Discovering Champagne Palmer

When I am poured a pleasing Champagne from a house I am not familiar with, curiosity is aroused to discover what is behind the label Champagne Palmer & Co.

Founded in 1947 by seven family growers with 220 hectares (543 acres) of Premier and Grand Cru vineyards in Montagne de Reims. They produce great Pinot Noir grapes that bring body and power to the wine. More importantly for my palate, it’s the cradle of superb Chardonnay, grown on the east and south-east facing slopes, which contributed exceptional finesse and freshness.

In addition the regions from the Cote de Sezanne, the Cote des Bar, and the Vallee de la Marne compliments their blends, each of them adding their own unique characteristics.

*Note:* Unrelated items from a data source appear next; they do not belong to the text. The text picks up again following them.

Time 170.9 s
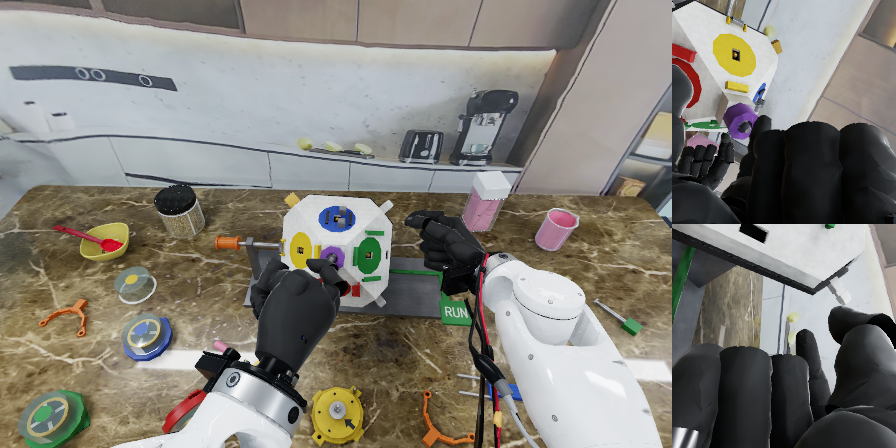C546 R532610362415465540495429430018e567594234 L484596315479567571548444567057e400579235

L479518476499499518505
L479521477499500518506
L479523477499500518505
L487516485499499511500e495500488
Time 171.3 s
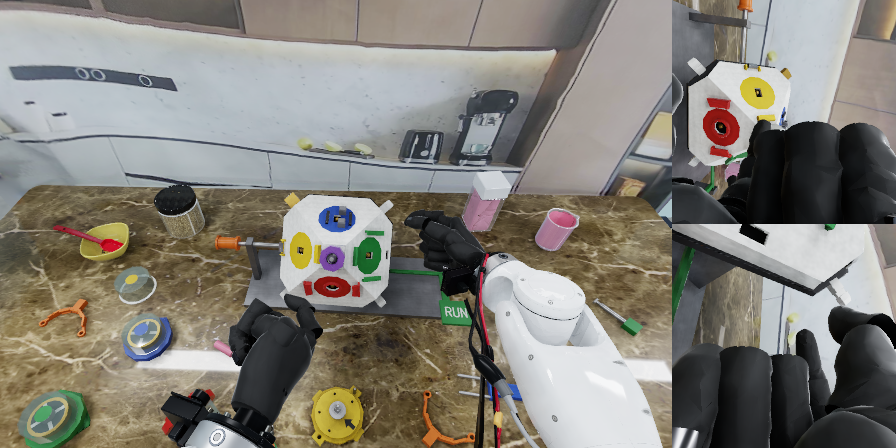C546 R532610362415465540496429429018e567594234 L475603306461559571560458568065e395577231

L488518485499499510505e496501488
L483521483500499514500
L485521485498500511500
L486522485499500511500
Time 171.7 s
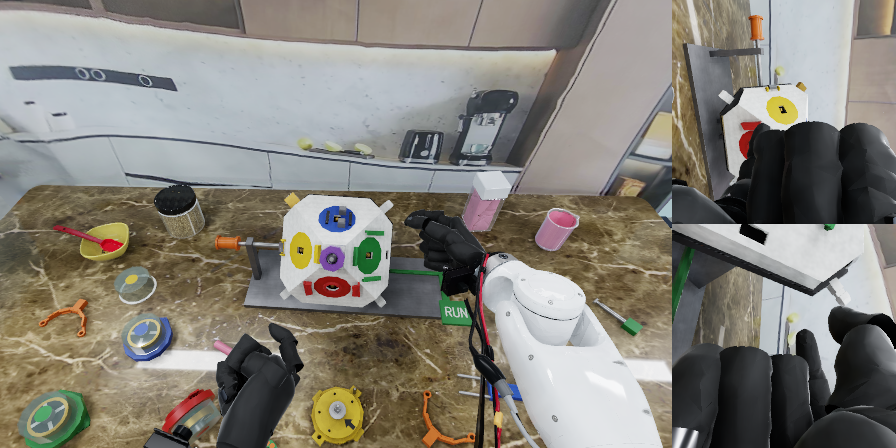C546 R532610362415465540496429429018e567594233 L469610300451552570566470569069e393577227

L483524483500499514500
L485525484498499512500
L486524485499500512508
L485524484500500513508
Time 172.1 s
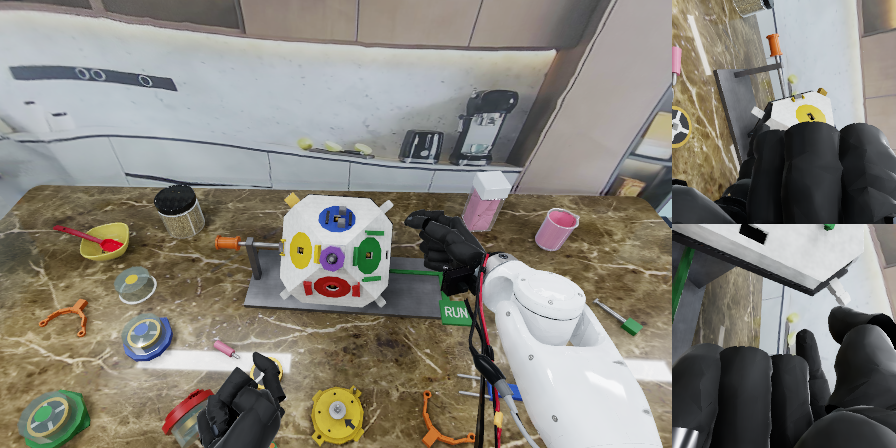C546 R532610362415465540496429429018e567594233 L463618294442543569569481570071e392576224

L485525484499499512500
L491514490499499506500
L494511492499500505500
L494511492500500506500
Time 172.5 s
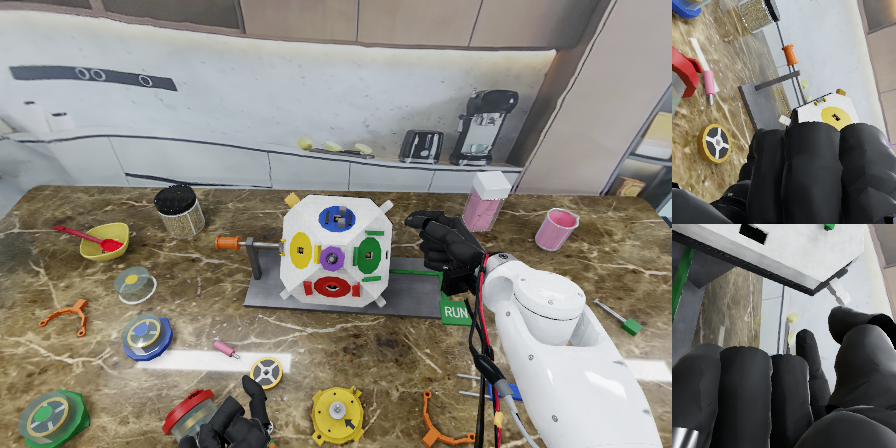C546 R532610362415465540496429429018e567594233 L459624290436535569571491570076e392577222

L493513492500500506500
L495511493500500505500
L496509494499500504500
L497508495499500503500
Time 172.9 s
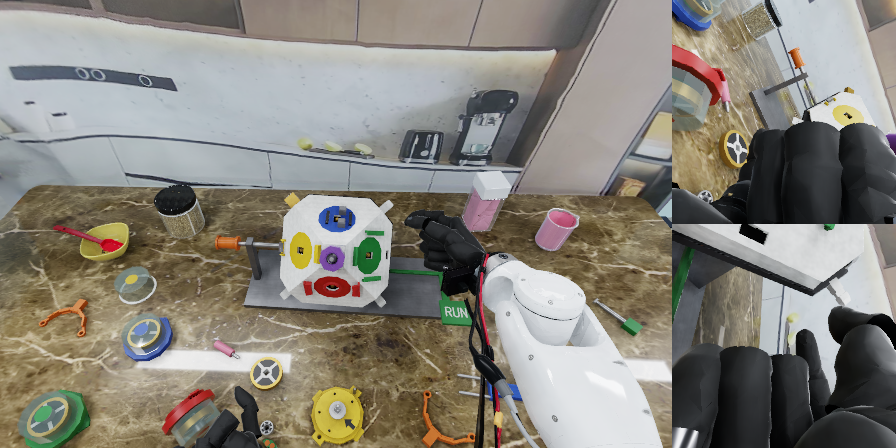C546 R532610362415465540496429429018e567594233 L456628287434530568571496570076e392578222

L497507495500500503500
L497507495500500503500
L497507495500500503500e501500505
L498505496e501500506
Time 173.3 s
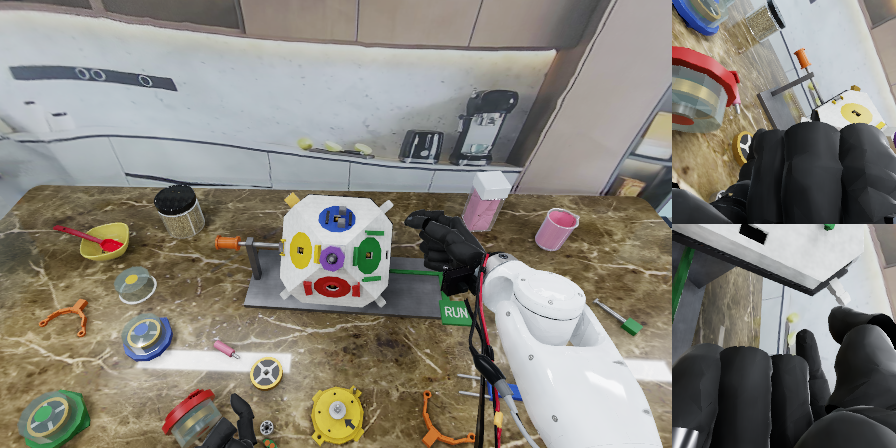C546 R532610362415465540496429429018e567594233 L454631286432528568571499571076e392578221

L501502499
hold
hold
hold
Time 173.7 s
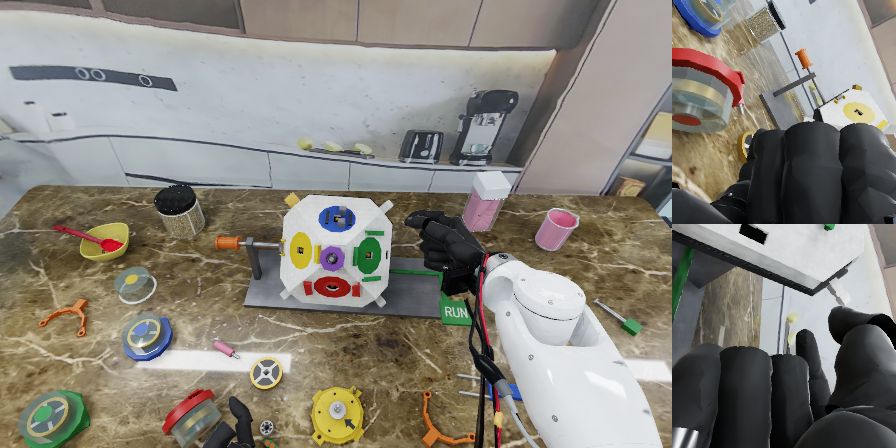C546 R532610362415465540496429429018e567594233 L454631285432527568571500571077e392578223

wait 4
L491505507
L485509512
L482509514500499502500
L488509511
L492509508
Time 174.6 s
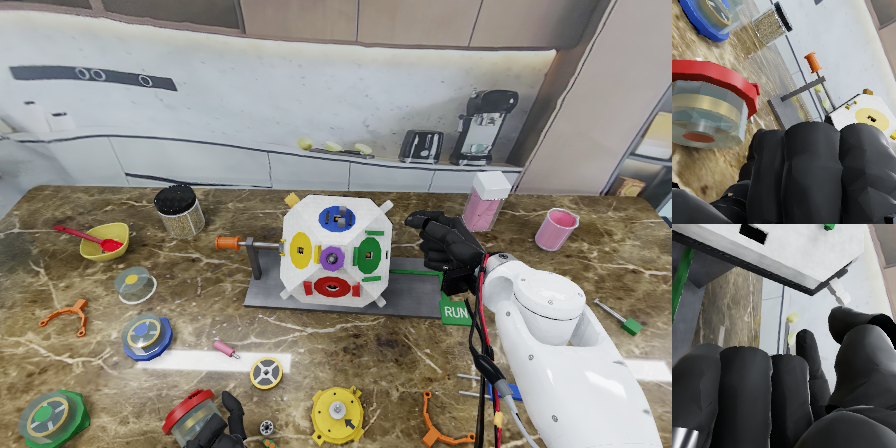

They passionately blend different crus and grape to highlight and balance the characteristics of each terrior. What pleases my palate is 50-55% of their grape blend is Chardonnay crafting finesse in the taste. Their champagnes are aged in a maze of deep chalk galleries in contact with their lees for a minimum of three years for Palmer Brut Reserve.

Palmer & Co are one of very few Champagne Houses to adopt elaborating three Soleras in two stages, a skill learnt from certain great Spanish wines. The wines spend 6 to 8 months in small oak barrells before refreshing their “perpetual reserves” kept in stainless steel vats.

These Soleras are their exceptional library with a uniqu e range of aromas and flavours. The red wine solera is used in Rose Solera, the Chardonnay in the blend of Amazone de Palmer and; the Pinot Noir in their cuvee Blanc de Noir.

Cellar master Xavier Berdin has deep Champagne roots, his father, grandfather and generation before them. He perpetuates the purest champagne winemaking tradition. A craft passed down father to son, master to apprentice ensure its founding values of excellence.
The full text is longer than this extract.